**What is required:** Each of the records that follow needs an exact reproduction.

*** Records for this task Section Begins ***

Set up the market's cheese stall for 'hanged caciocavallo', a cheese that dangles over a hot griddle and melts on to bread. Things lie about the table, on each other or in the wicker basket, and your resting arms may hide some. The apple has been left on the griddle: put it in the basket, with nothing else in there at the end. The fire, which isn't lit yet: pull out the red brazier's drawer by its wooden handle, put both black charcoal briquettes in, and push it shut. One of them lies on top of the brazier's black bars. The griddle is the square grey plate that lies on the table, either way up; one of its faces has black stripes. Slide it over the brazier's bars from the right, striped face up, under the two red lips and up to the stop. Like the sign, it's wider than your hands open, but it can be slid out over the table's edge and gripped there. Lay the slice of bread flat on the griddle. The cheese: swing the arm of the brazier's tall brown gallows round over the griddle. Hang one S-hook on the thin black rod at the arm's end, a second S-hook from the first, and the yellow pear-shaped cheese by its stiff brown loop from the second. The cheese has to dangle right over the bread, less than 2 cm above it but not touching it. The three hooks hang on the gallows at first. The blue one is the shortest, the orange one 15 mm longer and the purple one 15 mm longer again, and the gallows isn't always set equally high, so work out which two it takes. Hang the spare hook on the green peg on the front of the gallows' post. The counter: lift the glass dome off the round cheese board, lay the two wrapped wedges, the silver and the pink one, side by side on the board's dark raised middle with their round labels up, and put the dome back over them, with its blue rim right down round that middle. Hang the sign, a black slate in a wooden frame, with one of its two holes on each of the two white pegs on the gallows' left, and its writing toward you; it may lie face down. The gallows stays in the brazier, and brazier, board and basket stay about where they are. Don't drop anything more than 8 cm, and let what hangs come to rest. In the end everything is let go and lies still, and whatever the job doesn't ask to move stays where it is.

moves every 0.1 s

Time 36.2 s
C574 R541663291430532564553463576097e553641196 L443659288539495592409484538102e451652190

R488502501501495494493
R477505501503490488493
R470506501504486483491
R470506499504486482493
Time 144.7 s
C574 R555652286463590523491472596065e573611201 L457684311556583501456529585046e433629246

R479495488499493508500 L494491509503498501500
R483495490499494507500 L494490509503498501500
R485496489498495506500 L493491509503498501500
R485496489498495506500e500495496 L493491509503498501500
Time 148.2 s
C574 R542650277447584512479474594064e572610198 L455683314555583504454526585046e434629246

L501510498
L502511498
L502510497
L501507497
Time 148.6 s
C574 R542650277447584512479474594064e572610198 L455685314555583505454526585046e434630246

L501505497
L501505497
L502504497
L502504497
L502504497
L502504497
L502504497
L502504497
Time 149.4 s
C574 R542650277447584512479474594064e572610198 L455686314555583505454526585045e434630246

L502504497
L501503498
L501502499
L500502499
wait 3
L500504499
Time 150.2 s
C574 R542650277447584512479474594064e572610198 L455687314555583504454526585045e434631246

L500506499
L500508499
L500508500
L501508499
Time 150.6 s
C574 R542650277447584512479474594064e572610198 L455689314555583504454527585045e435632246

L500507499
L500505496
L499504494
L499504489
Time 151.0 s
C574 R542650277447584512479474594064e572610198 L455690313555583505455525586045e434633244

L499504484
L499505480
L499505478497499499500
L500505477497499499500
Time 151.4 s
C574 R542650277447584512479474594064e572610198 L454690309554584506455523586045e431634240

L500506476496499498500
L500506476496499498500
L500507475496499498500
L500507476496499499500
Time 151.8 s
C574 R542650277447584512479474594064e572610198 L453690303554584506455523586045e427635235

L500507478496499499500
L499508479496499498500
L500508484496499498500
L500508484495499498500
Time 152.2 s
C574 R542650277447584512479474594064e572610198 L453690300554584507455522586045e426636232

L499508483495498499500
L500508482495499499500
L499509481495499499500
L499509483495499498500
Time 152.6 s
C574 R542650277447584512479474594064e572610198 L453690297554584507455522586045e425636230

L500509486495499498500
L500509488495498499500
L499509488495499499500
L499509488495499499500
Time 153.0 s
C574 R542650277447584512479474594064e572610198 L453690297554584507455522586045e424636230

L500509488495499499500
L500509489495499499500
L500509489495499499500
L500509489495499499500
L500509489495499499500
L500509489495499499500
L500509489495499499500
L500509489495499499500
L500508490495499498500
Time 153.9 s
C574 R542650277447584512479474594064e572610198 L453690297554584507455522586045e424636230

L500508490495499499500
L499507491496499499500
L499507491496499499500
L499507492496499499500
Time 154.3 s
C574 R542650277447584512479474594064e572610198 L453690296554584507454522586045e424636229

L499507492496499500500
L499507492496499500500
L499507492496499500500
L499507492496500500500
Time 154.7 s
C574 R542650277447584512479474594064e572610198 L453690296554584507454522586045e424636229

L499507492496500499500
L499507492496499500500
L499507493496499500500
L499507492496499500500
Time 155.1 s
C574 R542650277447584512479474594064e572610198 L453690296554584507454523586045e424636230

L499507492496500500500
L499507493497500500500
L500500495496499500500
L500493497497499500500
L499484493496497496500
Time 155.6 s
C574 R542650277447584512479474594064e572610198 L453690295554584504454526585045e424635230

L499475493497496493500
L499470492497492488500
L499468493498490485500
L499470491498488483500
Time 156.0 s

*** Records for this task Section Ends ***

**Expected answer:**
Set up the market's cheese stall for 'hanged caciocavallo', a cheese that dangles over a hot griddle and melts on to bread. Things lie about the table, on each other or in the wicker basket, and your resting arms may hide some. The apple has been left on the griddle: put it in the basket, with nothing else in there at the end. The fire, which isn't lit yet: pull out the red brazier's drawer by its wooden handle, put both black charcoal briquettes in, and push it shut. One of them lies on top of the brazier's black bars. The griddle is the square grey plate that lies on the table, either way up; one of its faces has black stripes. Slide it over the brazier's bars from the right, striped face up, under the two red lips and up to the stop. Like the sign, it's wider than your hands open, but it can be slid out over the table's edge and gripped there. Lay the slice of bread flat on the griddle. The cheese: swing the arm of the brazier's tall brown gallows round over the griddle. Hang one S-hook on the thin black rod at the arm's end, a second S-hook from the first, and the yellow pear-shaped cheese by its stiff brown loop from the second. The cheese has to dangle right over the bread, less than 2 cm above it but not touching it. The three hooks hang on the gallows at first. The blue one is the shortest, the orange one 15 mm longer and the purple one 15 mm longer again, and the gallows isn't always set equally high, so work out which two it takes. Hang the spare hook on the green peg on the front of the gallows' post. The counter: lift the glass dome off the round cheese board, lay the two wrapped wedges, the silver and the pink one, side by side on the board's dark raised middle with their round labels up, and put the dome back over them, with its blue rim right down round that middle. Hang the sign, a black slate in a wooden frame, with one of its two holes on each of the two white pegs on the gallows' left, and its writing toward you; it may lie face down. The gallows stays in the brazier, and brazier, board and basket stay about where they are. Don't drop anything more than 8 cm, and let what hangs come to rest. In the end everything is let go and lies still, and whatever the job doesn't ask to move stays where it is.

moves every 0.1 s

Time 36.2 s
C574 R541663291430532564553463576097e553641196 L443659288539495592409484538102e451652190

R488502501501495494493
R477505501503490488493
R470506501504486483491
R470506499504486482493
Time 144.7 s
C574 R555652286463590523491472596065e573611201 L457684311556583501456529585046e433629246

R479495488499493508500 L494491509503498501500
R483495490499494507500 L494490509503498501500
R485496489498495506500 L493491509503498501500
R485496489498495506500e500495496 L493491509503498501500
Time 148.2 s
C574 R542650277447584512479474594064e572610198 L455683314555583504454526585046e434629246

L501510498
L502511498
L502510497
L501507497
Time 148.6 s
C574 R542650277447584512479474594064e572610198 L455685314555583505454526585046e434630246

L501505497
L501505497
L502504497
L502504497
L502504497
L502504497
L502504497
L502504497
Time 149.4 s
C574 R542650277447584512479474594064e572610198 L455686314555583505454526585045e434630246

L502504497
L501503498
L501502499
L500502499
wait 3
L500504499
Time 150.2 s
C574 R542650277447584512479474594064e572610198 L455687314555583504454526585045e434631246

L500506499
L500508499
L500508500
L501508499
Time 150.6 s
C574 R542650277447584512479474594064e572610198 L455689314555583504454527585045e435632246

L500507499
L500505496
L499504494
L499504489
Time 151.0 s
C574 R542650277447584512479474594064e572610198 L455690313555583505455525586045e434633244

L499504484
L499505480
L499505478497499499500
L500505477497499499500
Time 151.4 s
C574 R542650277447584512479474594064e572610198 L454690309554584506455523586045e431634240

L500506476496499498500
L500506476496499498500
L500507475496499498500
L500507476496499499500
Time 151.8 s
C574 R542650277447584512479474594064e572610198 L453690303554584506455523586045e427635235

L500507478496499499500
L499508479496499498500
L500508484496499498500
L500508484495499498500
Time 152.2 s
C574 R542650277447584512479474594064e572610198 L453690300554584507455522586045e426636232

L499508483495498499500
L500508482495499499500
L499509481495499499500
L499509483495499498500
Time 152.6 s
C574 R542650277447584512479474594064e572610198 L453690297554584507455522586045e425636230

L500509486495499498500
L500509488495498499500
L499509488495499499500
L499509488495499499500
Time 153.0 s
C574 R542650277447584512479474594064e572610198 L453690297554584507455522586045e424636230

L500509488495499499500
L500509489495499499500
L500509489495499499500
L500509489495499499500
L500509489495499499500
L500509489495499499500
L500509489495499499500
L500509489495499499500
L500508490495499498500
Time 153.9 s
C574 R542650277447584512479474594064e572610198 L453690297554584507455522586045e424636230

L500508490495499499500
L499507491496499499500
L499507491496499499500
L499507492496499499500
Time 154.3 s
C574 R542650277447584512479474594064e572610198 L453690296554584507454522586045e424636229

L499507492496499500500
L499507492496499500500
L499507492496499500500
L499507492496500500500
Time 154.7 s
C574 R542650277447584512479474594064e572610198 L453690296554584507454522586045e424636229

L499507492496500499500
L499507492496499500500
L499507493496499500500
L499507492496499500500
Time 155.1 s
C574 R542650277447584512479474594064e572610198 L453690296554584507454523586045e424636230

L499507492496500500500
L499507493497500500500
L500500495496499500500
L500493497497499500500
L499484493496497496500
Time 155.6 s
C574 R542650277447584512479474594064e572610198 L453690295554584504454526585045e424635230

L499475493497496493500
L499470492497492488500
L499468493498490485500
L499470491498488483500
Time 156.0 s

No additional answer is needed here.